A first-person planetarium from the surface of Earth, the Moon, or Mars. Look up at a scientifically exact sky: constellations, the Milky Way, and the planets in their real positions for any date, time, and location.
One continuous pull-back across every scale: the solar system, the nearby stars, the full Milky Way with Sgr A* and galactic rotation, and the local universe of galaxy clusters out to the CMB. There is also a narrated Cosmic Zoom-Out that does the whole trip for you.
Solar and lunar eclipses predicted and rendered for your exact location. At totality the sky darkens and the corona emerges; during a lunar eclipse Earth's umbra paints the Moon blood-red. Both use true relative sizes and local timing.
Relive the Apollo missions on their historical trajectories, or ride bolted to a live spacecraft (the ISS, Hubble, JWST, or Parker Solar Probe) looking back at Earth and the Sun in real km/s.
Tools for actually going outside: a Tonight's Best session planner, a go/no-go Night Verdict, altitude curves, rise/transit/set tables, a telescope-and-sensor framing simulator, coordinate grids, a push-to finder, and measurement tools.
A searchable catalog of 207 galaxies, nebulae, and clusters illustrated with real survey photography and a sky-conforming deep-zoom. Underneath sits a streamed star catalog that reaches 2.5 million stars (HYG + Tycho-2), every one clickable with its designation and Gaia DR3 distance.
Jump straight to the headline-makers: interstellar visitors like ʻOumuamua and 2I/Borisov, sampled asteroids, planetary-defense targets, and historic spacecraft. There is also a catalog of real neutron stars and pulsars rendered with sweeping radio beams.
Travel to real exoplanet systems like TRAPPIST-1 and Kepler-90, with planets on their true orbits and the habitable zone shaded. A one-tap overlay drops our own Solar System in at the same scale for comparison.
Everything here updates live. Real comets and asteroids streamed from JPL, upcoming rocket launches with countdowns, near-Earth close approaches from JPL CNEOS, and NOAA aurora readings that drive an actual auroral oval over Earth.
A mobile AR compass mode uses your device's orientation and a true-north (WMM2025) correction to label exactly what's overhead: planets, stars, and deep-sky objects. The whole app is built to work on a phone.

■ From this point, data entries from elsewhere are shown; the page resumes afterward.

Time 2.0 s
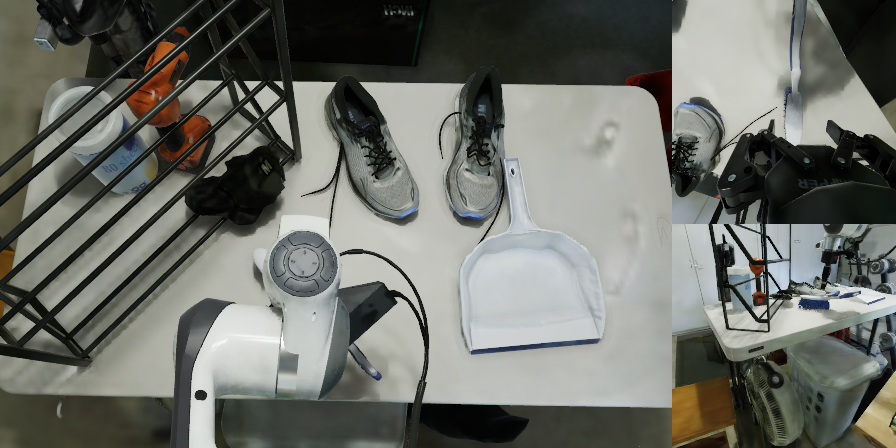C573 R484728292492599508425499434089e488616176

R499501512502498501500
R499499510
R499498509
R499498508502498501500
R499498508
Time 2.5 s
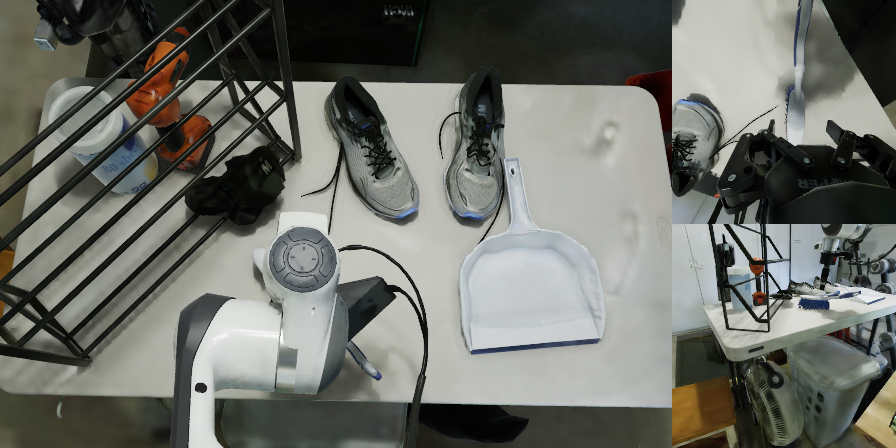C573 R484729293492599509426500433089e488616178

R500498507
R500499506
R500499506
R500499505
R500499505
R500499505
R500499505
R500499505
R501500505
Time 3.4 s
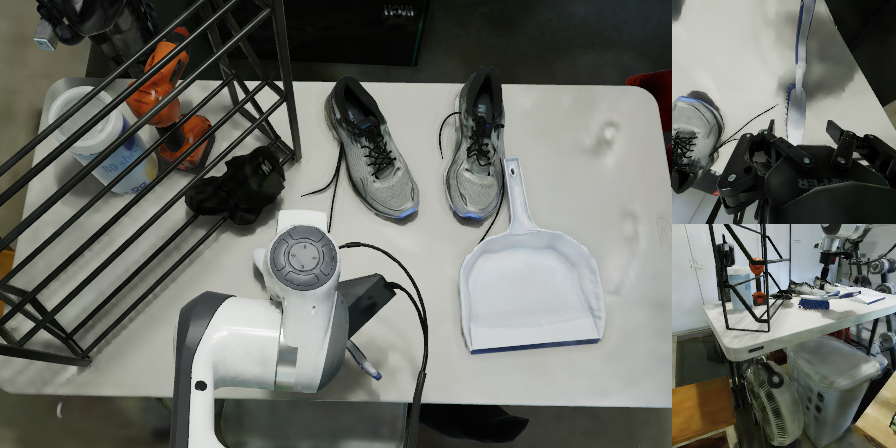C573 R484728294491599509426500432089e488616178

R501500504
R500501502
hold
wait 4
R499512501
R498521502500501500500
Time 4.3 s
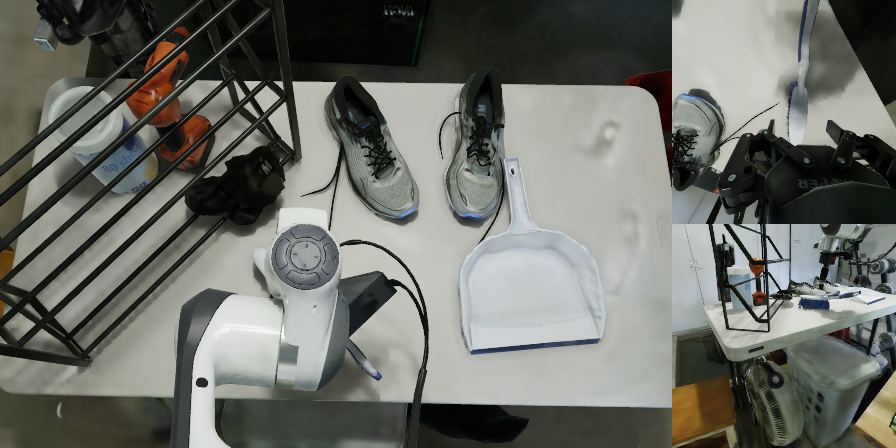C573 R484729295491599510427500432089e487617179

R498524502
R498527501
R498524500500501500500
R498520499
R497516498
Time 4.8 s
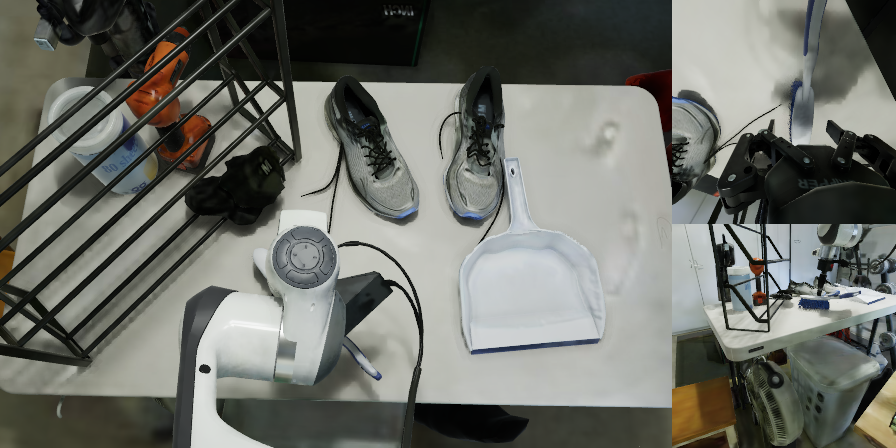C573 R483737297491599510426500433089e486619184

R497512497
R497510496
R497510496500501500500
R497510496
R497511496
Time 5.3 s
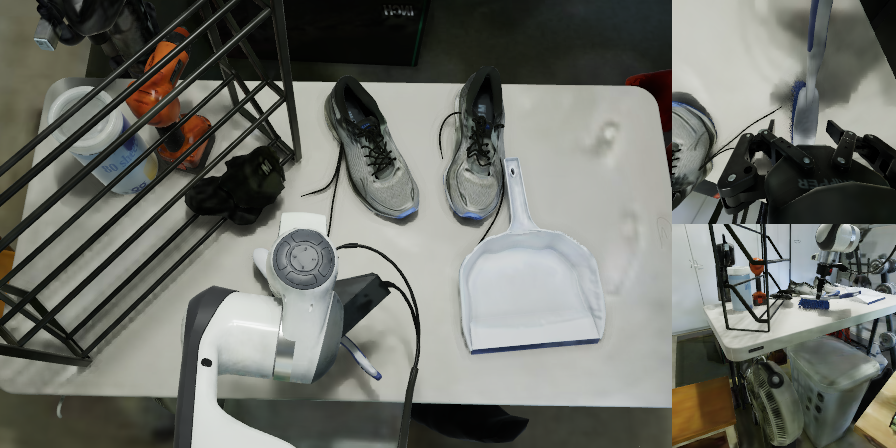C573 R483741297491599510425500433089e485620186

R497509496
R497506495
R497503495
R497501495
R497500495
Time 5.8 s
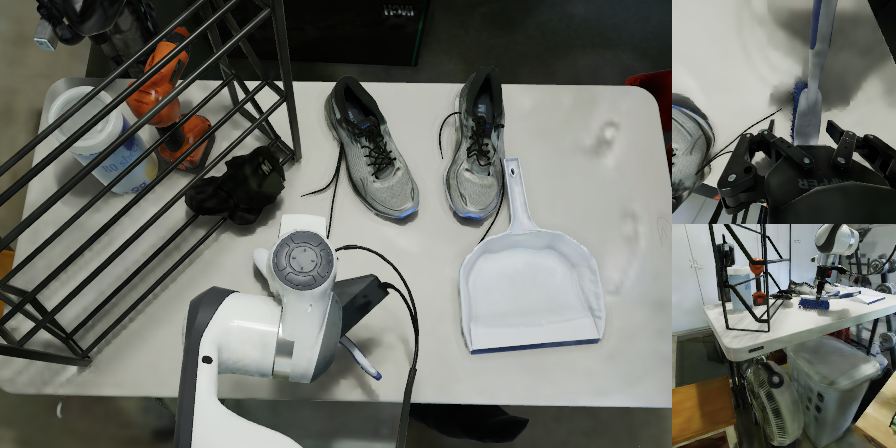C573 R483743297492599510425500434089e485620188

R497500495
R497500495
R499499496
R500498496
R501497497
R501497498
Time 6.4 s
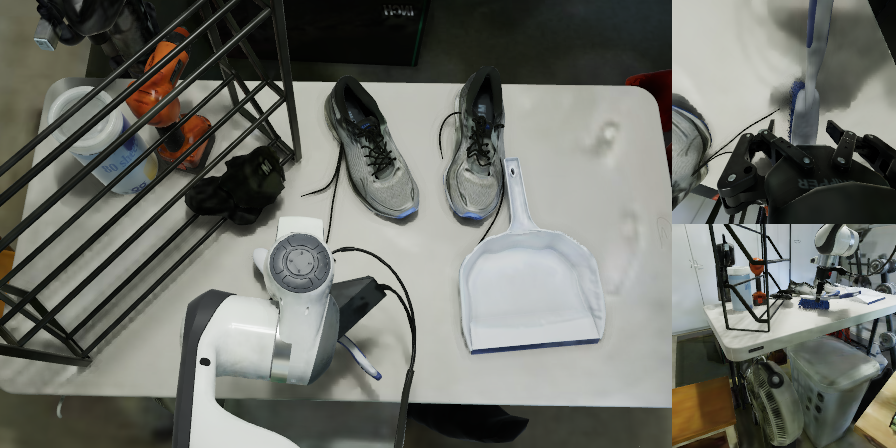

Light-travel mode, fly-to camera choreography, a postcard capture mode, dark-adaptation night vision, data sonification, and shareable teleport links that restore the exact view, date, and mode for anyone you send them to.
~96,000 lines of TypeScript across a clean three-layer architecture (React UI · Zustand · Three.js), 600+ automated tests, custom GLSL shaders, WebXR/VR support, and zero backend. The entire universe runs in the browser.
The Result
SpaceTime is now used by educational institutions worldwide as a teaching tool. Students explore the solar system, watch eclipses, and relive historic missions; backyard astronomers plan real sessions and frame targets through their own gear. All of it runs from a browser or a VR headset.